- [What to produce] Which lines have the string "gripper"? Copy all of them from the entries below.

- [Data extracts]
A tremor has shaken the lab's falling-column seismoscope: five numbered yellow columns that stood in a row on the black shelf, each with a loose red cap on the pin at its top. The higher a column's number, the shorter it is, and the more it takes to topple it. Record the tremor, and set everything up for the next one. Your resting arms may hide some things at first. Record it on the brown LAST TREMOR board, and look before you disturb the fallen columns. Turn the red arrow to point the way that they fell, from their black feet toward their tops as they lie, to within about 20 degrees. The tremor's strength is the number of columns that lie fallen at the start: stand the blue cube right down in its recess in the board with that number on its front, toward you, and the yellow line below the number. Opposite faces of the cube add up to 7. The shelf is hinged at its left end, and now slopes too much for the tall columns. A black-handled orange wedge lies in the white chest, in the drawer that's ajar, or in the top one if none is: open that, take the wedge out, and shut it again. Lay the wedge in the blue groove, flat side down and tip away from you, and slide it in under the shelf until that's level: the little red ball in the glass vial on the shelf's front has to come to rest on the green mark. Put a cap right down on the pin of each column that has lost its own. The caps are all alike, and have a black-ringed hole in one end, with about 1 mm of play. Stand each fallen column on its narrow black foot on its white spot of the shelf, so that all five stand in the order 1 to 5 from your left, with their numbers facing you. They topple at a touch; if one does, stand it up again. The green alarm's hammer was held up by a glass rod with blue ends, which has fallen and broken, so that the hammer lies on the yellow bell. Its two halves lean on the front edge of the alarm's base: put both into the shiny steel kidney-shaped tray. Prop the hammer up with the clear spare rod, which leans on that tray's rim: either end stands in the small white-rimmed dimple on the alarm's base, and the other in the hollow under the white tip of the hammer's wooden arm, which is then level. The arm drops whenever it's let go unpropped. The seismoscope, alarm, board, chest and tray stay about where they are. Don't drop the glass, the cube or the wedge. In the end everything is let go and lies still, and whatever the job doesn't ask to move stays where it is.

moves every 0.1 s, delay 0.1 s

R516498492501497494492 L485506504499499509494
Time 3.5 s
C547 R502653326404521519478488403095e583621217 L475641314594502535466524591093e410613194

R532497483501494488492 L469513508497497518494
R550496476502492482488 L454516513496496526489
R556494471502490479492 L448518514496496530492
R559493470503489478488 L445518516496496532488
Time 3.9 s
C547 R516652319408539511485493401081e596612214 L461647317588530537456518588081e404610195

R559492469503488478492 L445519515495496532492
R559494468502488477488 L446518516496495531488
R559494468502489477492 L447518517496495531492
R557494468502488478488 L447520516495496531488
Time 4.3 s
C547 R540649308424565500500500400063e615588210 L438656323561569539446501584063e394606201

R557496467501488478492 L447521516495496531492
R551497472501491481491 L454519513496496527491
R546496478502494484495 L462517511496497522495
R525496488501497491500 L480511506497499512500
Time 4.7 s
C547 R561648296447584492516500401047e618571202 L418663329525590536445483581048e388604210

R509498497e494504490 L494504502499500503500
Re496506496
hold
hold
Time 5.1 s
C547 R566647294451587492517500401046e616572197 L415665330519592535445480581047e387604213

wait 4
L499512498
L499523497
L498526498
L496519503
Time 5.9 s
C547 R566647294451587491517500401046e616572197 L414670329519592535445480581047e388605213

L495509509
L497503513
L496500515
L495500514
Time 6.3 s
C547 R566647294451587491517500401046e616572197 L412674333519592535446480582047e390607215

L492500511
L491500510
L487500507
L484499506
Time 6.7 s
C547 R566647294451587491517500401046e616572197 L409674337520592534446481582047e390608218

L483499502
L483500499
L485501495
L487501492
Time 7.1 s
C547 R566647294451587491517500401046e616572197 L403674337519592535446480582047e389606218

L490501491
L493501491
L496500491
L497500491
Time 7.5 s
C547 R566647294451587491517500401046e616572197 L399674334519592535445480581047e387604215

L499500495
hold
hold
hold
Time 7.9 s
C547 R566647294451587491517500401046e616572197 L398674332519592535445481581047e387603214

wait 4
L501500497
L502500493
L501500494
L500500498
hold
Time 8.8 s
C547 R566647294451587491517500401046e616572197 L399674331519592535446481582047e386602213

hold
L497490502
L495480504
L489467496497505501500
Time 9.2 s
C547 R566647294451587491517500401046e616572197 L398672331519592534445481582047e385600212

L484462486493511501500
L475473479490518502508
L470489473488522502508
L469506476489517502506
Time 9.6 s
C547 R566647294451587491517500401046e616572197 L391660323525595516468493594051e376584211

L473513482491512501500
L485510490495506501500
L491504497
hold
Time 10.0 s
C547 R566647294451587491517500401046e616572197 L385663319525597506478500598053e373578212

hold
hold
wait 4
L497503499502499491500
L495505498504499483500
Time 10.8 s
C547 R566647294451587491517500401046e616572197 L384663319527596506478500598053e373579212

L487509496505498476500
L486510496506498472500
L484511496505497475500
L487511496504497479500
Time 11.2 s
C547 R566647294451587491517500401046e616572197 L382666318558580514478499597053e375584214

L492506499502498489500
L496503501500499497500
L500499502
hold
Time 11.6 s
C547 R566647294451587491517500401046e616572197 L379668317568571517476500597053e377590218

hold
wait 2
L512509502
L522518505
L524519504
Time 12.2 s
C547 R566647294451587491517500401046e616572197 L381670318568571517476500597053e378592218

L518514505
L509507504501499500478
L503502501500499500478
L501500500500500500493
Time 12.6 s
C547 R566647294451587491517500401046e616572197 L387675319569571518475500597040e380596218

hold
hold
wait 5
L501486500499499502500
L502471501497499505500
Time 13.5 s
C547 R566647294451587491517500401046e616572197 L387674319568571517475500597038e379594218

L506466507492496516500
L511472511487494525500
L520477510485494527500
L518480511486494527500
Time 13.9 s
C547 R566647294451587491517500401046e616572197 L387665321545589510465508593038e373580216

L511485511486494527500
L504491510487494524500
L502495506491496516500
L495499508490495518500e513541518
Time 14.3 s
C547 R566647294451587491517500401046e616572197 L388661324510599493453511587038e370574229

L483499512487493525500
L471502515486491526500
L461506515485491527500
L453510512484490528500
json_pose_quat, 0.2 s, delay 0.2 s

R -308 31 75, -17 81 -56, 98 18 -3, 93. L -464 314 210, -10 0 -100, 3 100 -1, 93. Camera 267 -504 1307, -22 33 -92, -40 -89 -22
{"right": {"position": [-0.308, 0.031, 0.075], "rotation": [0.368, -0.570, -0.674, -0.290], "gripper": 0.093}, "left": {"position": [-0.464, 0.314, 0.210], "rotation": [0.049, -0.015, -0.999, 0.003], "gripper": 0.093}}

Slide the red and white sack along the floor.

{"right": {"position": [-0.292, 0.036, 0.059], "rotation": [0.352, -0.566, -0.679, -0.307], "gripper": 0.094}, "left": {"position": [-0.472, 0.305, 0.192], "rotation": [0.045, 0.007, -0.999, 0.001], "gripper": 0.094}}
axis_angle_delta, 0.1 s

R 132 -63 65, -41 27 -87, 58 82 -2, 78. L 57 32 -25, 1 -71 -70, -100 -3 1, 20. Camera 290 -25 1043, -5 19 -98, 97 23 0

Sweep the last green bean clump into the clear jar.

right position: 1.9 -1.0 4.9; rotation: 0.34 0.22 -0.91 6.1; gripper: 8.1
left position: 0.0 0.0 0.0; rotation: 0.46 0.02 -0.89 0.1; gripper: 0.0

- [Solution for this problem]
{"right": {"position": [-0.308, 0.031, 0.075], "rotation": [0.368, -0.570, -0.674, -0.290], "gripper": 0.093}, "left": {"position": [-0.464, 0.314, 0.210], "rotation": [0.049, -0.015, -0.999, 0.003], "gripper": 0.093}}
{"right": {"position": [-0.292, 0.036, 0.059], "rotation": [0.352, -0.566, -0.679, -0.307], "gripper": 0.094}, "left": {"position": [-0.472, 0.305, 0.192], "rotation": [0.045, 0.007, -0.999, 0.001], "gripper": 0.094}}
right position: 1.9 -1.0 4.9; rotation: 0.34 0.22 -0.91 6.1; gripper: 8.1
left position: 0.0 0.0 0.0; rotation: 0.46 0.02 -0.89 0.1; gripper: 0.0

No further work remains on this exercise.